VRAM Requirements for Local Deployment

It is recommended to deploy and infer the RWKV model locally using FP16 precision. When your VRAM and memory are insufficient, you can use INT8 or NF4 quantization methods to run the RWKV model, reducing VRAM and memory requirements.

Tips

In terms of response quality, models with the same parameters perform best with FP16, INT8 is comparable to FP16, and NF4 response quality is significantly lower than INT8.

Model parameters are more important than quantization. For example, a 7B model with INT8 quantization generates better results than a 3B model with FP16.

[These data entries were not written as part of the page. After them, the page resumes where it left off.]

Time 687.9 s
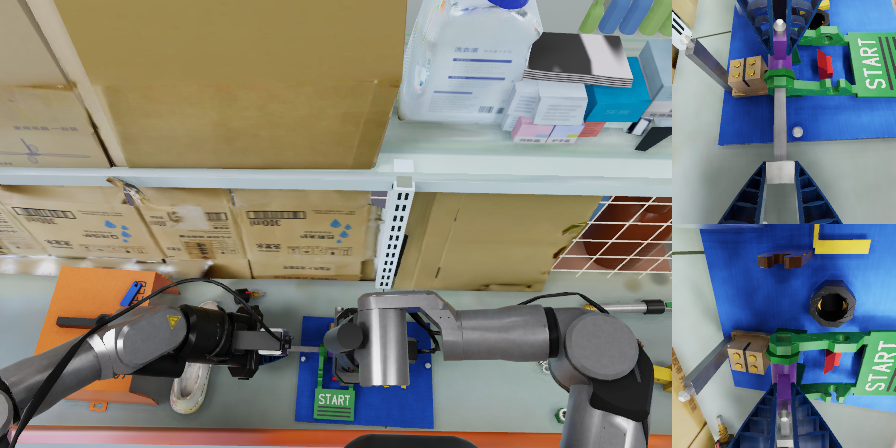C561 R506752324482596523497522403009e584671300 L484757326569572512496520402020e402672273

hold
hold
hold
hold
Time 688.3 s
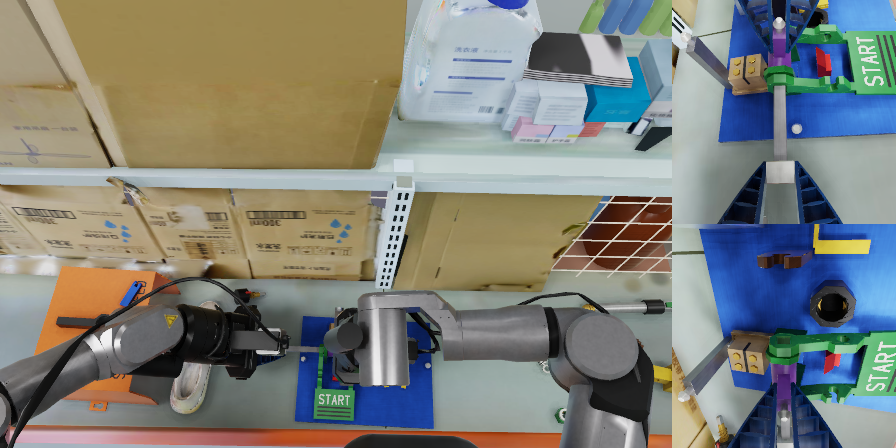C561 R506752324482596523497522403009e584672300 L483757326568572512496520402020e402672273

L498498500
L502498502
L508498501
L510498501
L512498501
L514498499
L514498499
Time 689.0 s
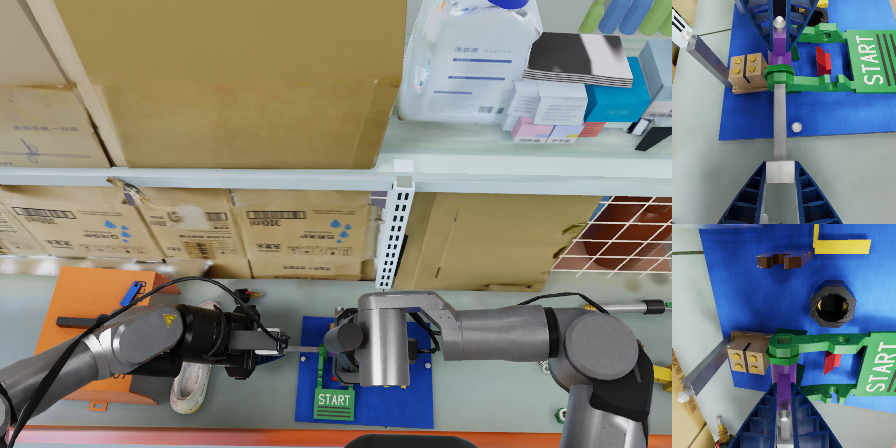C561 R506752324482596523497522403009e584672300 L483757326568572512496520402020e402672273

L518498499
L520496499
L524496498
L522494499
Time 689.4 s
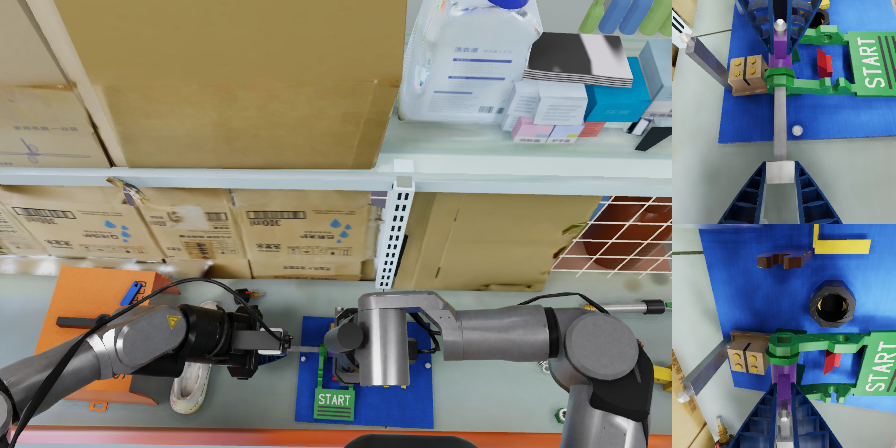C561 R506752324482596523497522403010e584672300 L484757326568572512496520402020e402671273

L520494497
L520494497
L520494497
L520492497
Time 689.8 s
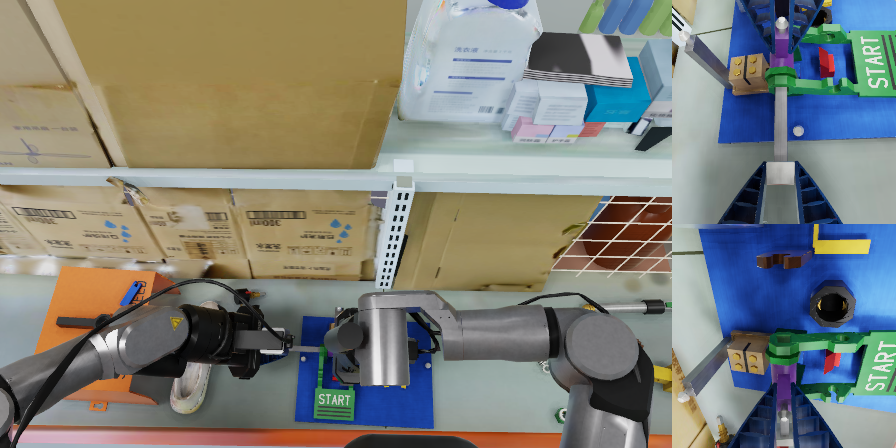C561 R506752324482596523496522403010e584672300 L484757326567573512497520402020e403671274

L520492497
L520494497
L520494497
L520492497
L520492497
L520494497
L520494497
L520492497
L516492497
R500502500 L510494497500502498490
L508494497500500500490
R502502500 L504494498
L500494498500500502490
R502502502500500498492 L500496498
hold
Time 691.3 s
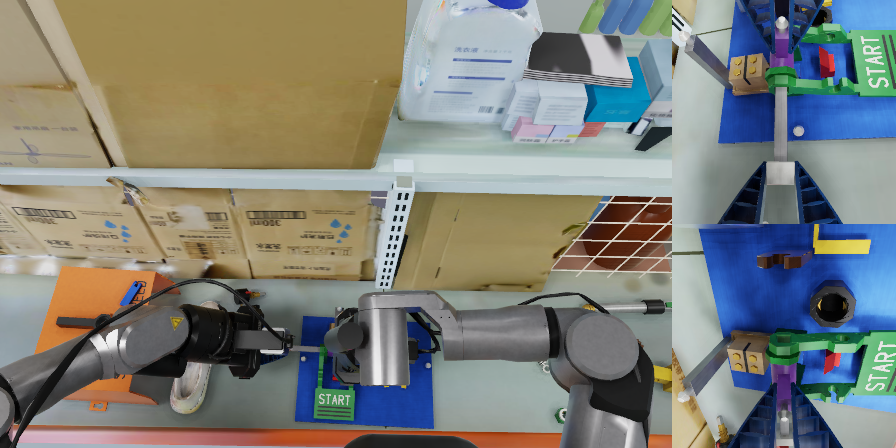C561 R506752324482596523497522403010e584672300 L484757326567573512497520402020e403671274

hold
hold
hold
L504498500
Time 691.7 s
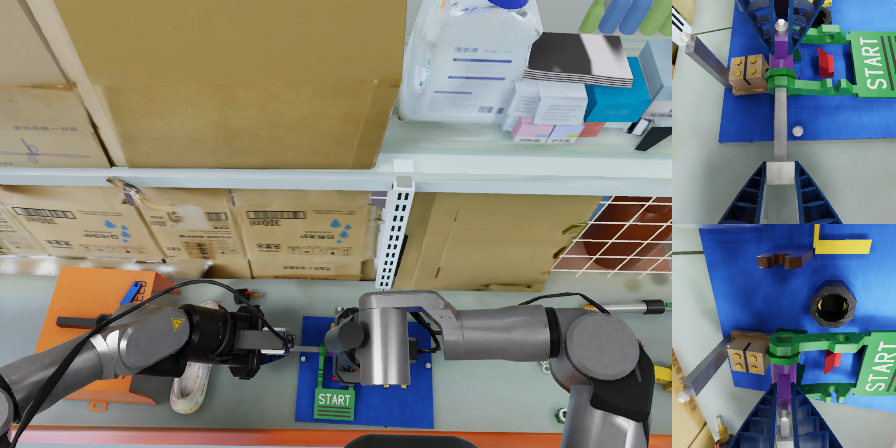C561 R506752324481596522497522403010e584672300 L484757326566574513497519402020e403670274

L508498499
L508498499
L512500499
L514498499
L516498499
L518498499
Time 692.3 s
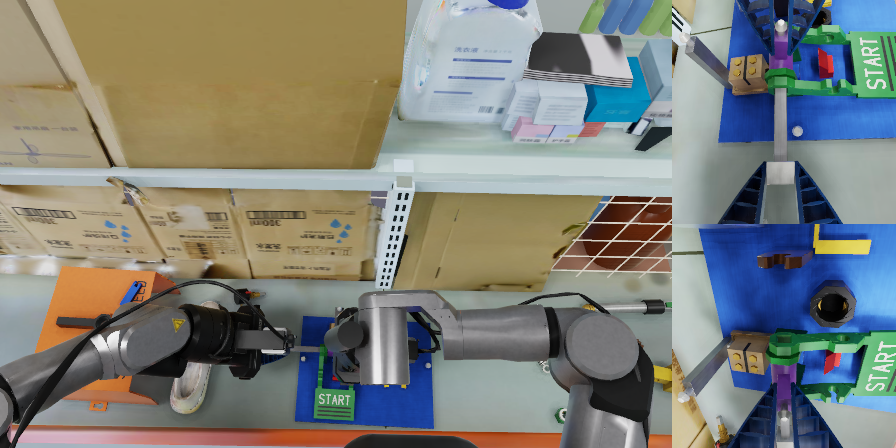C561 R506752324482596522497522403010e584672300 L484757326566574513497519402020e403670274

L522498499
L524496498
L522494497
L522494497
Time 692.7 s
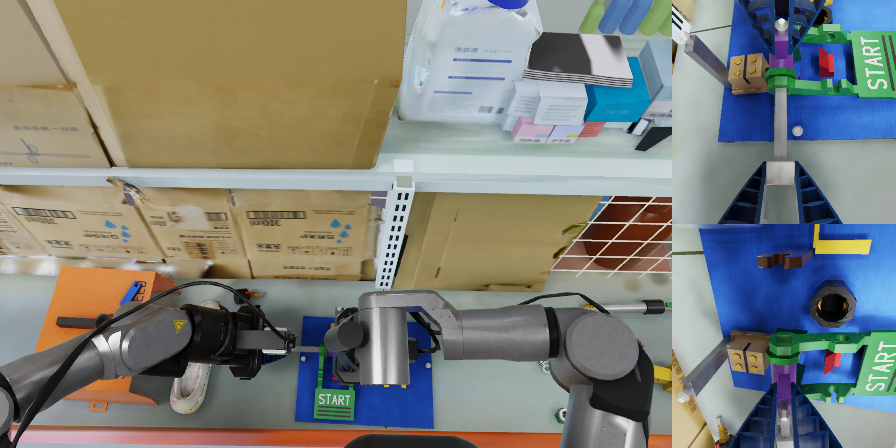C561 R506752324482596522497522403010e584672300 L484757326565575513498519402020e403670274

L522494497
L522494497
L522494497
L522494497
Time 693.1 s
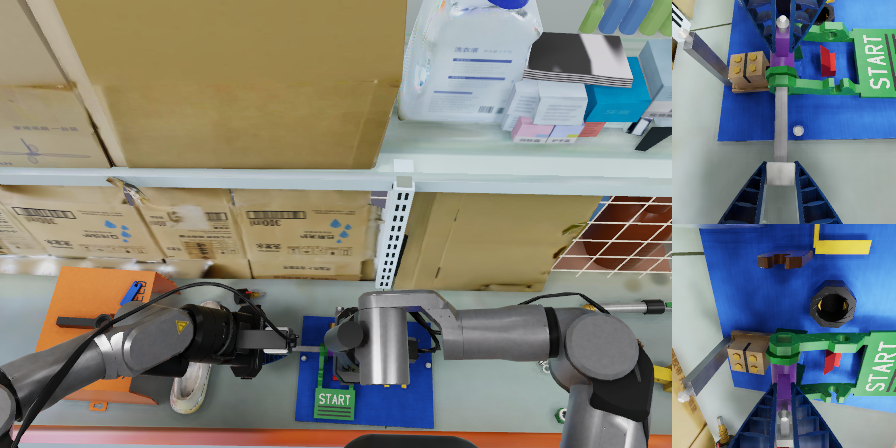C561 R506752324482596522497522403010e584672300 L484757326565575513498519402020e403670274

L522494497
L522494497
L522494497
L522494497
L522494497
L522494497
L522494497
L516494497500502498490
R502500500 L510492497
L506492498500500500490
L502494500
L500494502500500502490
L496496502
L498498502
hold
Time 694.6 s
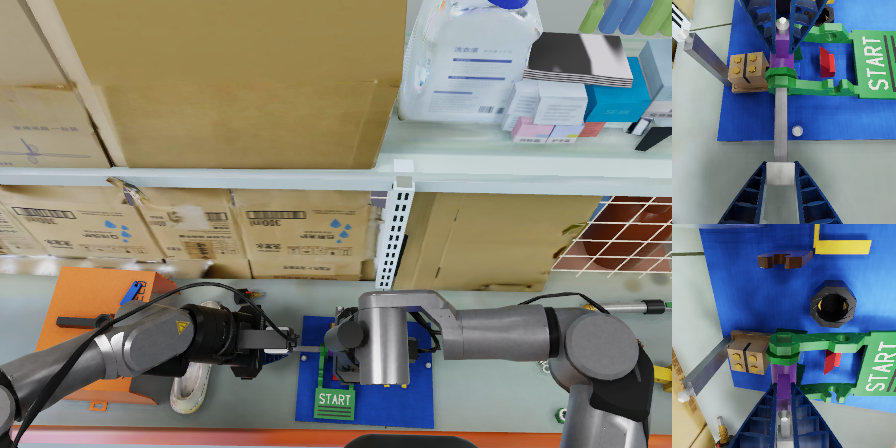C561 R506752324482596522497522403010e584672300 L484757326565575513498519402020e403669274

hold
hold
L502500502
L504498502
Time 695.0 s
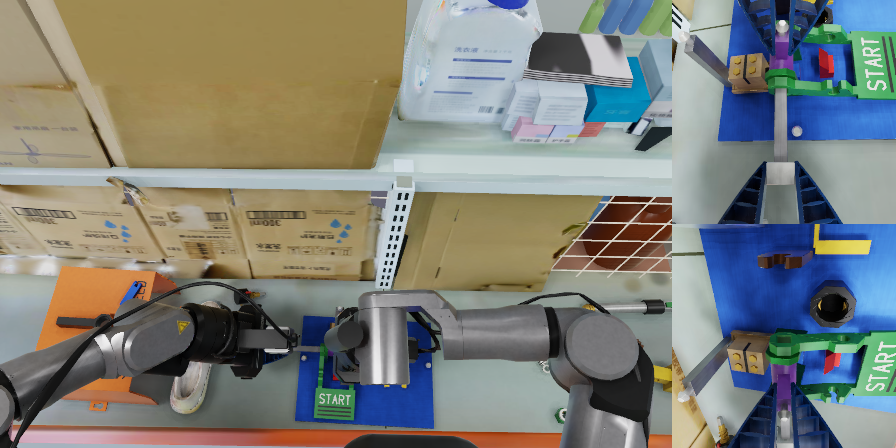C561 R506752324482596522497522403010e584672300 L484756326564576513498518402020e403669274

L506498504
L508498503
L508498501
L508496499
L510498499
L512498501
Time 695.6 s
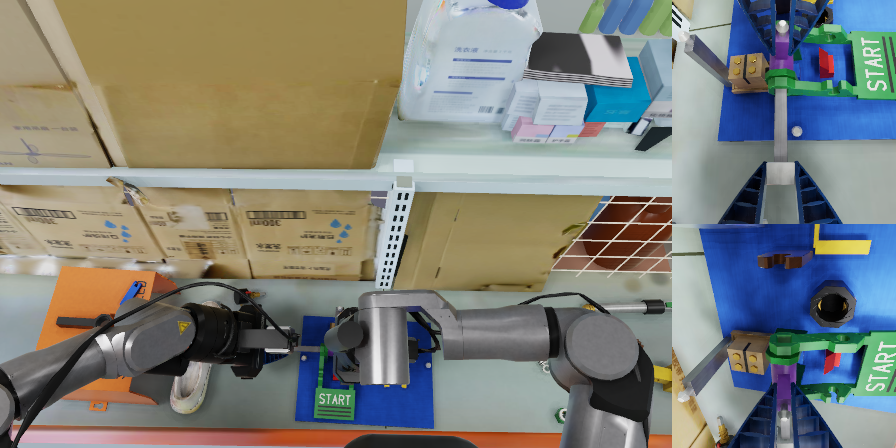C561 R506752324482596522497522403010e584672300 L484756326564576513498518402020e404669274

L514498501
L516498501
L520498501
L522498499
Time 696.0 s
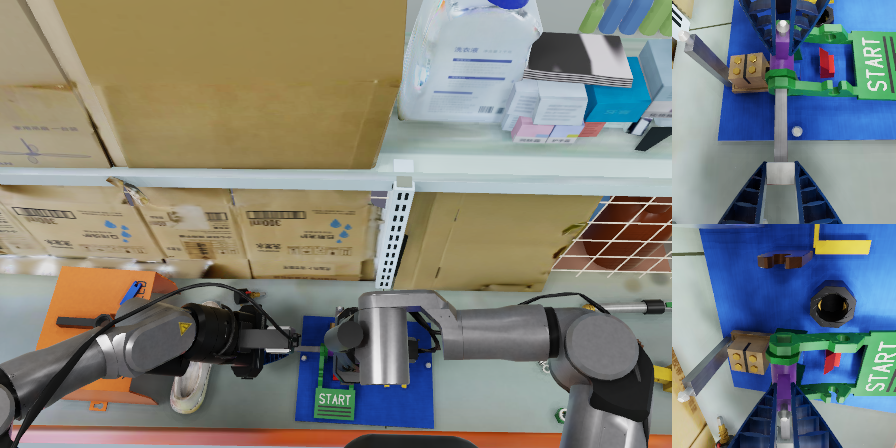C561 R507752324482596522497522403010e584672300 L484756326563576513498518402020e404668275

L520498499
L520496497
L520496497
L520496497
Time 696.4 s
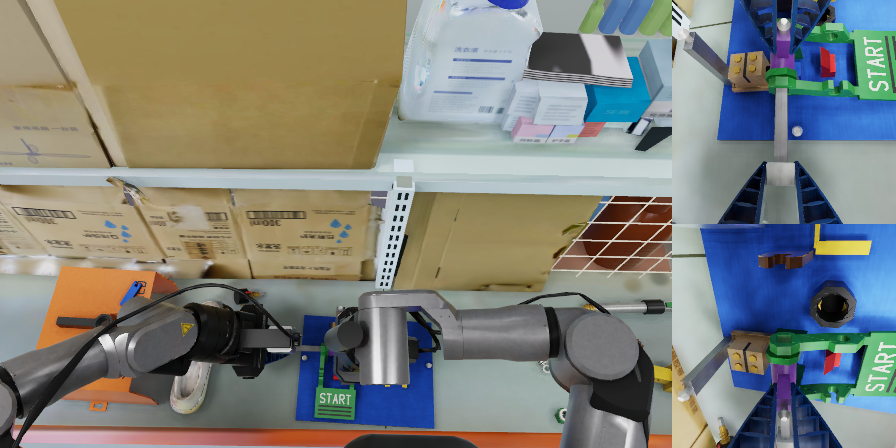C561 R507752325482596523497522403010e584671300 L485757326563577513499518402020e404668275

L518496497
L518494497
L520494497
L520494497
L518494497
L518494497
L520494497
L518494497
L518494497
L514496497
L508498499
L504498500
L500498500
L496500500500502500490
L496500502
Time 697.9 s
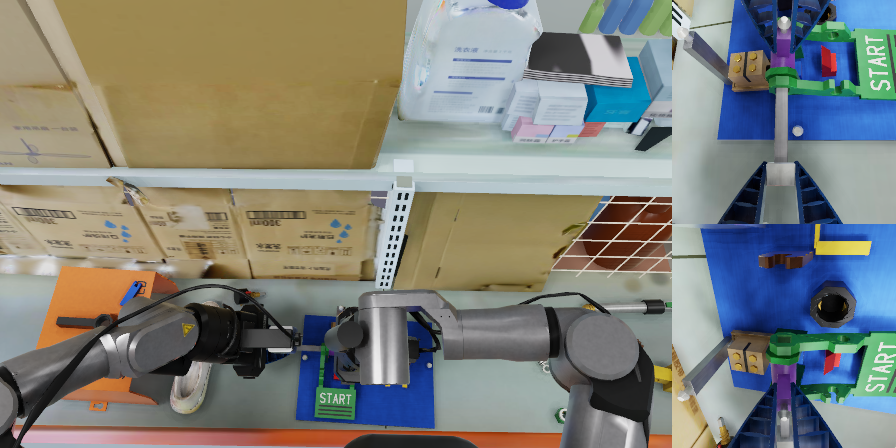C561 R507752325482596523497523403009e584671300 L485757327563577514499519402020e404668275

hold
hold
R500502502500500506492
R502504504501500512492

Below are the VRAM requirements and generation speed for locally deploying and running the RWKV model:

Tips

Test Environment:

CPU: i7-10870H
GPU: RTX 3080 Laptop, 16GB VRAM
Memory: 32GB

VRAM Requirements

Below are the VRAM/memory requirements for different inference backends and corresponding quantization methods (default quantization for all layers):

Inference Backend	1B6 Model	3B Model	7B Model	14B Model
CPU-FP32	6.6GB Memory	12GB Memory	21GB Memory	OOM (Not Recommended)
rwkv.cpp-FP16	3.5GB Memory	7.6GB Memory	15.7GB Memory	30GB (Memory)
rwkv.cpp-Q5_1	2GB Memory	3.7GB Memory	7.2GB Memory	12.4GB (Memory)
CUDA-FP16	3.2GB VRAM	6.2GB VRAM	14.3GB VRAM	About 28.5GB VRAM
CUDA-INT8	1.9GB VRAM	3.4GB VRAM	7.7GB VRAM	15GB VRAM
webgpu-FP16	3.2GB VRAM	6.5GB VRAM	14.4GB VRAM	About 29GB VRAM
webgpu-INT8	2GB VRAM	4.4GB VRAM	8.2GB VRAM	16GB VRAM (Quantized 41 layers, 60 layers about 14.8GB)
webgpu-NF4	1.3GB VRAM	2.6GB VRAM	5.2GB VRAM	15.1GB VRAM (Quantized 41 layers, 60 layers about 10.4GB)
webgpu(python)-FP16	3GB VRAM	6.3GB VRAM	14GB VRAM	About 28GB VRAM
webgpu(python)-INT8	1.9GB VRAM	4.2GB VRAM	7.7GB VRAM	15GB VRAM (Quantized 41 layers)
webgpu(python)-NF4	1.2GB VRAM	2.5GB VRAM	4.8GB VRAM	14.3GB VRAM (Quantized 41 layers)

Generation Speed

Generation speed (unit: TPS, approximately equal to the number of words per second) for different inference backends/quantization (default quantization for all layers).

Inference Backend	1B6 Model	3B Model	7B Model	14B Model
CPU-FP32	4.36	2.3	Very Slow	OOM (Not Recommended)
rwkv.cpp-FP16	8.6	4.5	2	1
rwkv.cpp-Q5_1	14	8	3.7	2.1
CUDA-FP16	25	18	15
CUDA-INT8	22	16	18	7.4
webgpu-FP16	45	38	21	OOM, Unable to Test
webgpu-INT8	60	44	30	18
webgpu-NF4	60	47	34	20
webgpu(python)-FP16	40	29	17	OOM, Unable to Test
webgpu(python)-INT8	45	35	23	15
webgpu(python)-NF4	43	32	21	18

Info

CUDA, CPU from RWKV pip Package
rwkv.cpp from rwkv.cpp Project
webgpu from web-rwkv Project, a Rust Inference Framework Based on webgpu
webgpu(python) from web-rwkv-py, Python binding for the web-rwkv Project

The above parameters are only introductory performance references for RWKV inference. As the number of quantization layers and other configuration items change, and the architecture of the graphics card varies, the performance of the model may change.